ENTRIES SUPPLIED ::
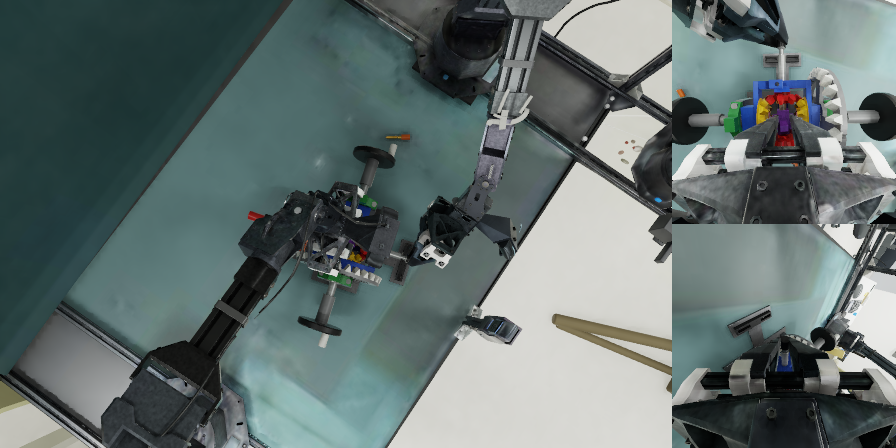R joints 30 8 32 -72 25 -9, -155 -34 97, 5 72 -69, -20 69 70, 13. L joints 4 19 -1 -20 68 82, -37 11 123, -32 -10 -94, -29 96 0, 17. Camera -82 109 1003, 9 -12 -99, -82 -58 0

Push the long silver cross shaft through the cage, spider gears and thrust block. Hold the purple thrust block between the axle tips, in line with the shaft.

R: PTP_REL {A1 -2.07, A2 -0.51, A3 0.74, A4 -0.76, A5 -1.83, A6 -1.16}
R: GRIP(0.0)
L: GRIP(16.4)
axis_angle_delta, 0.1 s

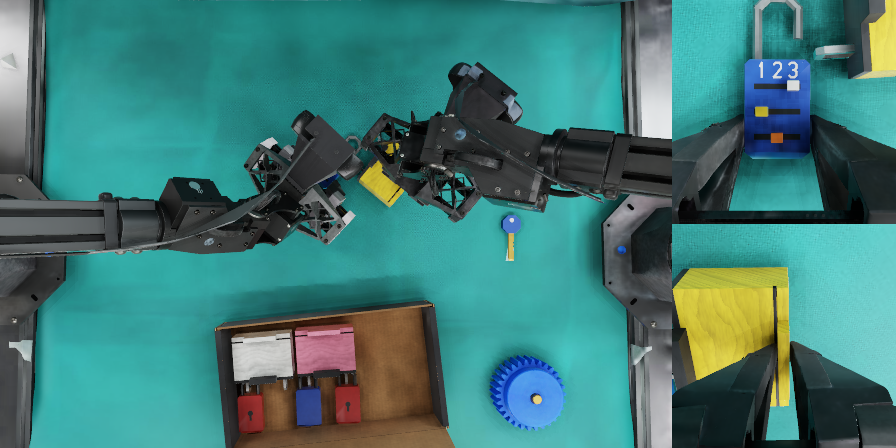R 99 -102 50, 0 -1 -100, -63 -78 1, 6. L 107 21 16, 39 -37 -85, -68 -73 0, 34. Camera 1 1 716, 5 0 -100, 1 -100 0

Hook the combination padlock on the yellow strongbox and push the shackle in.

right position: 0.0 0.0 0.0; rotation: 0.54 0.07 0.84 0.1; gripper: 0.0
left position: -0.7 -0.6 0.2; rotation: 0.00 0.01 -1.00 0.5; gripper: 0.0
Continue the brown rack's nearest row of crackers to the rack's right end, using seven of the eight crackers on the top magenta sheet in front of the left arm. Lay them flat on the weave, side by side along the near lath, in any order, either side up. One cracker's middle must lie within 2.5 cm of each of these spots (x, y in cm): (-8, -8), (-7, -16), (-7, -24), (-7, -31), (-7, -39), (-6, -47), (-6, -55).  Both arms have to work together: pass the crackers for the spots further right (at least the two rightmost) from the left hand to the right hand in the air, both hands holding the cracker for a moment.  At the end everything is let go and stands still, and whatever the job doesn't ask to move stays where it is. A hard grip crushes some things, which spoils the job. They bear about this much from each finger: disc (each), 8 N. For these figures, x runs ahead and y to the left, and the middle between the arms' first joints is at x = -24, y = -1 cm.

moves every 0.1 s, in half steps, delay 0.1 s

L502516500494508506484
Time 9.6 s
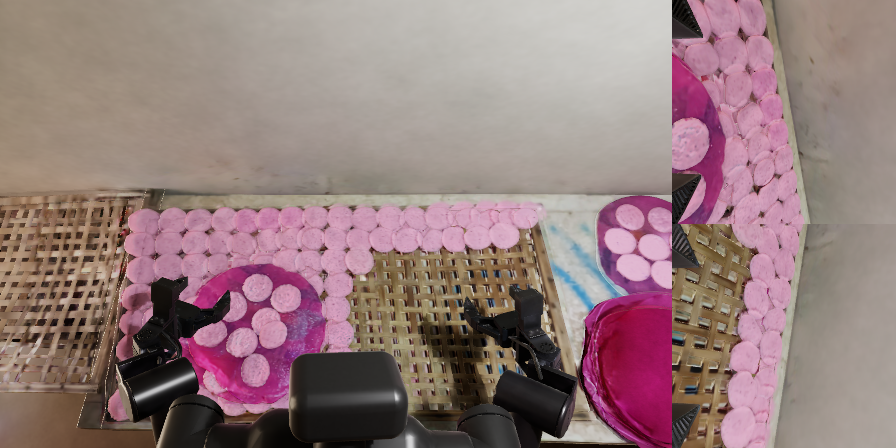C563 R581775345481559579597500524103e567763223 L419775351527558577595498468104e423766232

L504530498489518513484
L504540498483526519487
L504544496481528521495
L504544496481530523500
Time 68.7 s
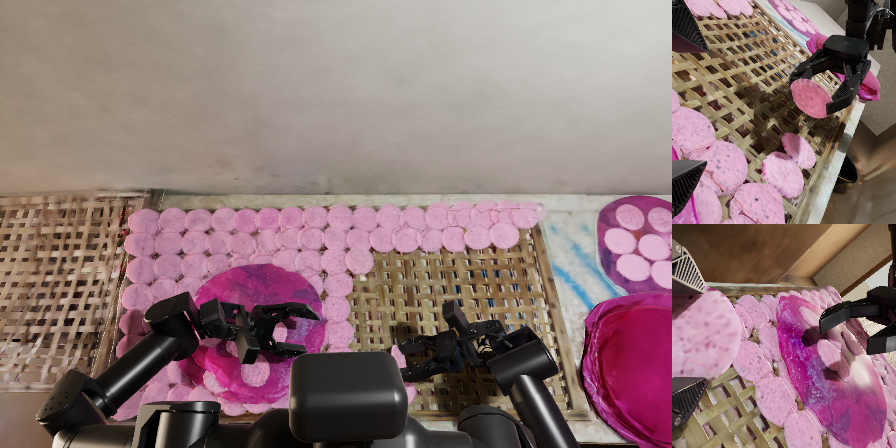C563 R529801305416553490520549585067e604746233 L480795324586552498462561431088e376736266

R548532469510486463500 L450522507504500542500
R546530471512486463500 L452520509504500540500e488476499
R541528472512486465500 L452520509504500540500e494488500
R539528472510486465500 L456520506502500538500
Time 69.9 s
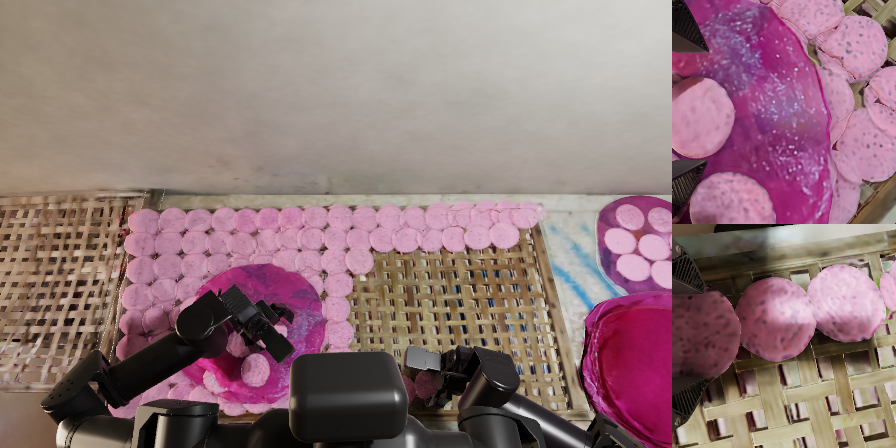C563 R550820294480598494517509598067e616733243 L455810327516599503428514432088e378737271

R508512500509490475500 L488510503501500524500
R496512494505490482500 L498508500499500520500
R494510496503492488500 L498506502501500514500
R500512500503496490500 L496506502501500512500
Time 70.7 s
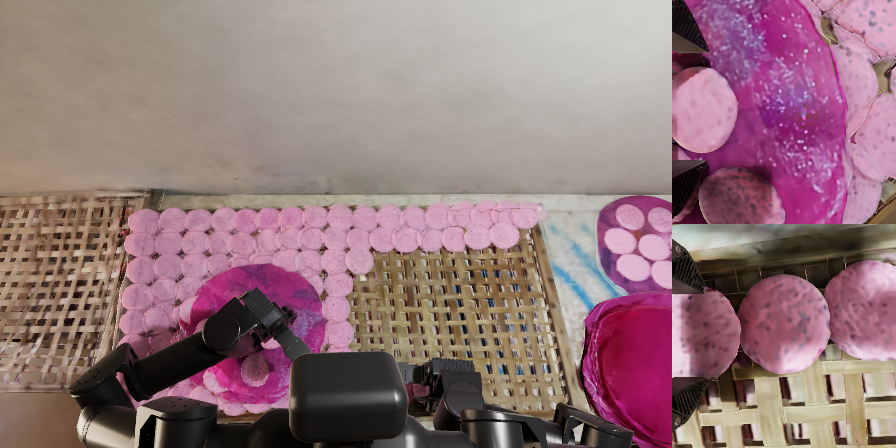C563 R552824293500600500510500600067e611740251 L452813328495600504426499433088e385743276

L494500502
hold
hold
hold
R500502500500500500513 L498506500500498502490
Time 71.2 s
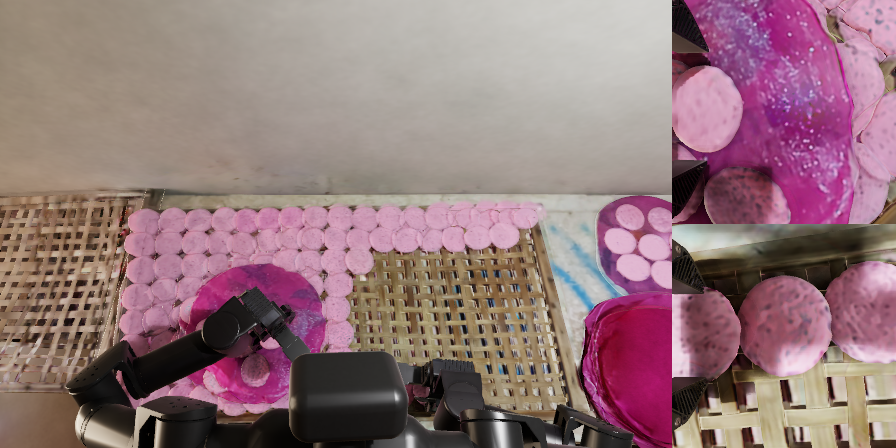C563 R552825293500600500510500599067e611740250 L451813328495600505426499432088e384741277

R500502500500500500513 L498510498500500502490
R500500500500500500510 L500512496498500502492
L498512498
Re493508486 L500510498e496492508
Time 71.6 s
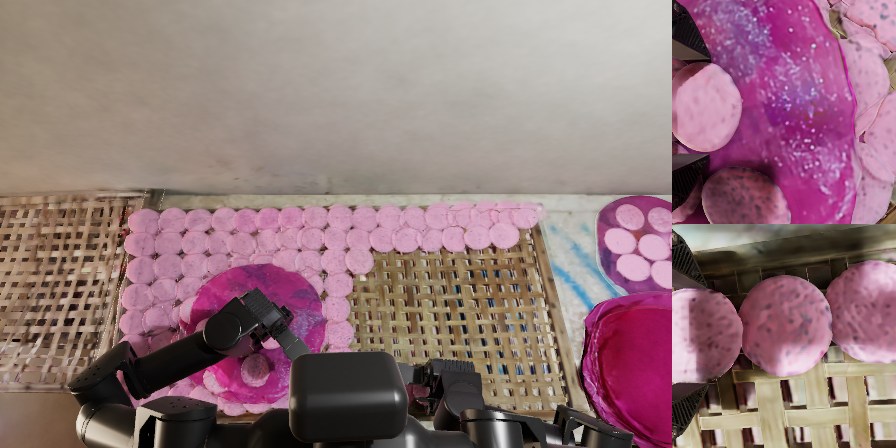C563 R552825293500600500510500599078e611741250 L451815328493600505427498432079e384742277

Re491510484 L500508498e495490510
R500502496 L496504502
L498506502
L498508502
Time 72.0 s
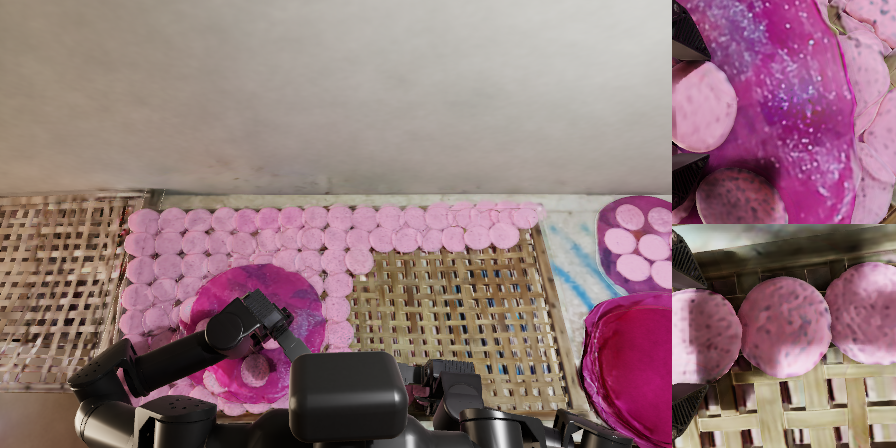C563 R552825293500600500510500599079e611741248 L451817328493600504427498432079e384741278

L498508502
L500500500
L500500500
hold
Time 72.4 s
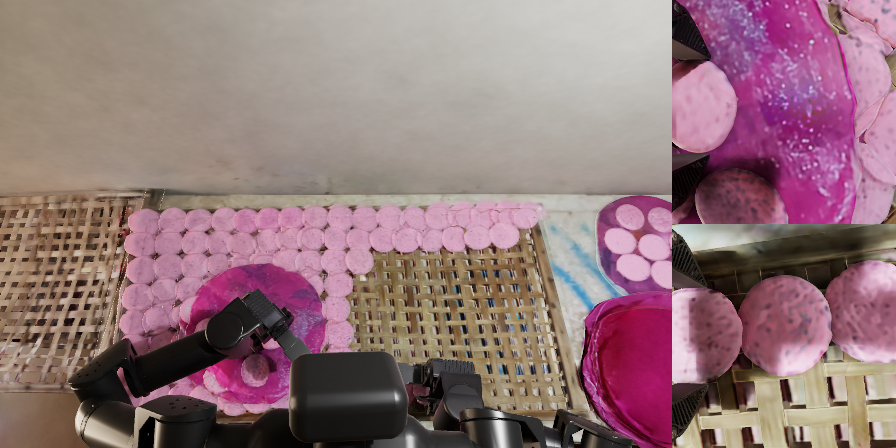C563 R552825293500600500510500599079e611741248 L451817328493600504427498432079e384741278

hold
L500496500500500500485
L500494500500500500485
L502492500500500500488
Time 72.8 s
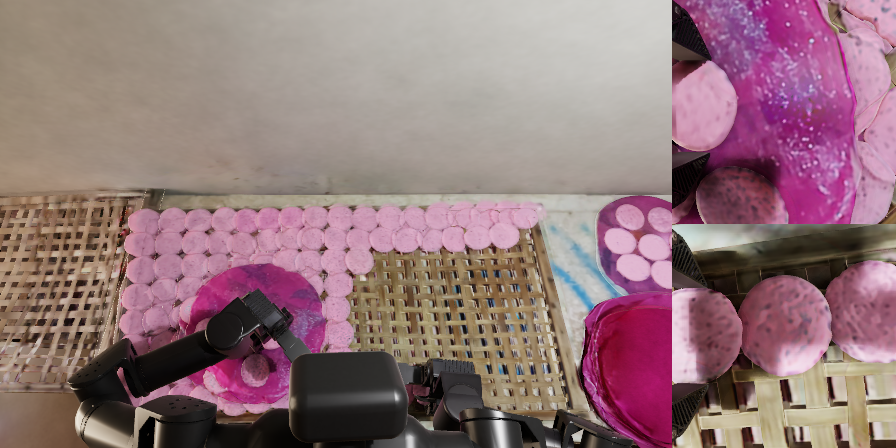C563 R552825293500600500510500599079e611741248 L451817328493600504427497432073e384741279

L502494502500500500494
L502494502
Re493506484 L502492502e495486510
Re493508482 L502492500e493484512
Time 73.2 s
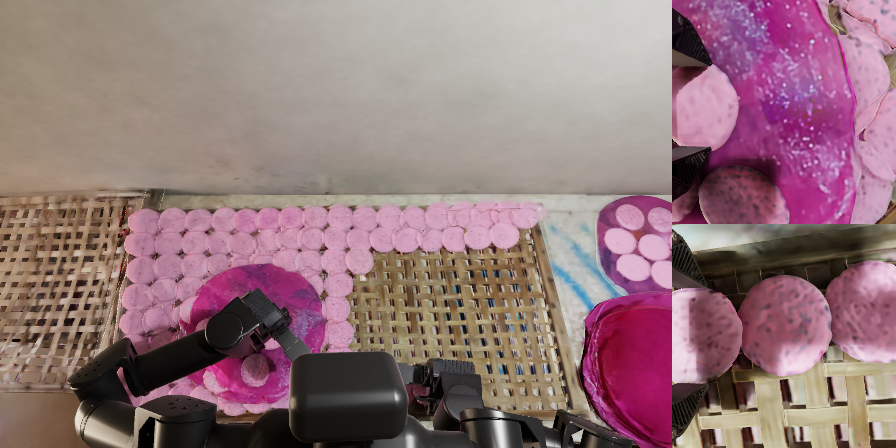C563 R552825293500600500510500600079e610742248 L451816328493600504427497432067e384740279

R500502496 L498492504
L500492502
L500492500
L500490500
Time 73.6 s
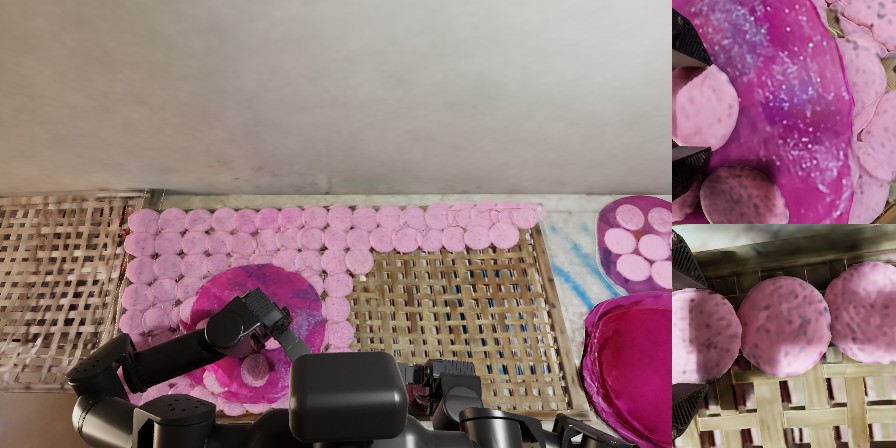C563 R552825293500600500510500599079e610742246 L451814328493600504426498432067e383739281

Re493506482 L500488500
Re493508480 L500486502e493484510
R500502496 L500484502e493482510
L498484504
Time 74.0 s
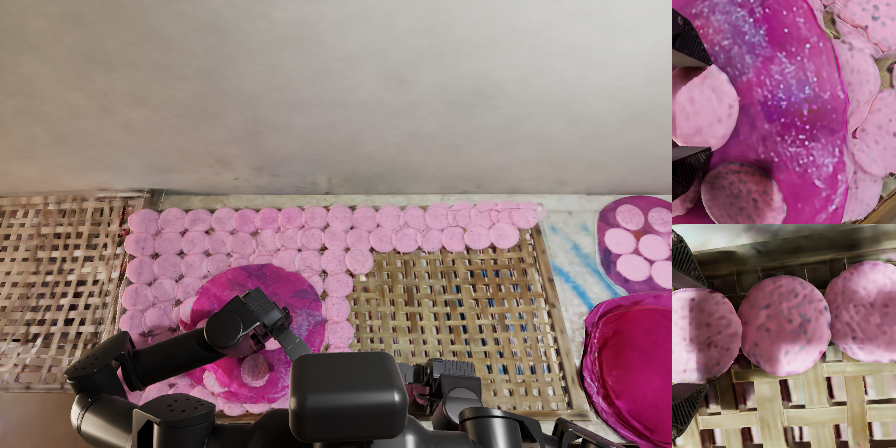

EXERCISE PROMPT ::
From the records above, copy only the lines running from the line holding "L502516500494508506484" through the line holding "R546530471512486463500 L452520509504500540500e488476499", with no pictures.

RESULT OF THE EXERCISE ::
L502516500494508506484
Time 9.6 s
C563 R581775345481559579597500524103e567763223 L419775351527558577595498468104e423766232

L504530498489518513484
L504540498483526519487
L504544496481528521495
L504544496481530523500
Time 68.7 s
C563 R529801305416553490520549585067e604746233 L480795324586552498462561431088e376736266

R548532469510486463500 L450522507504500542500
R546530471512486463500 L452520509504500540500e488476499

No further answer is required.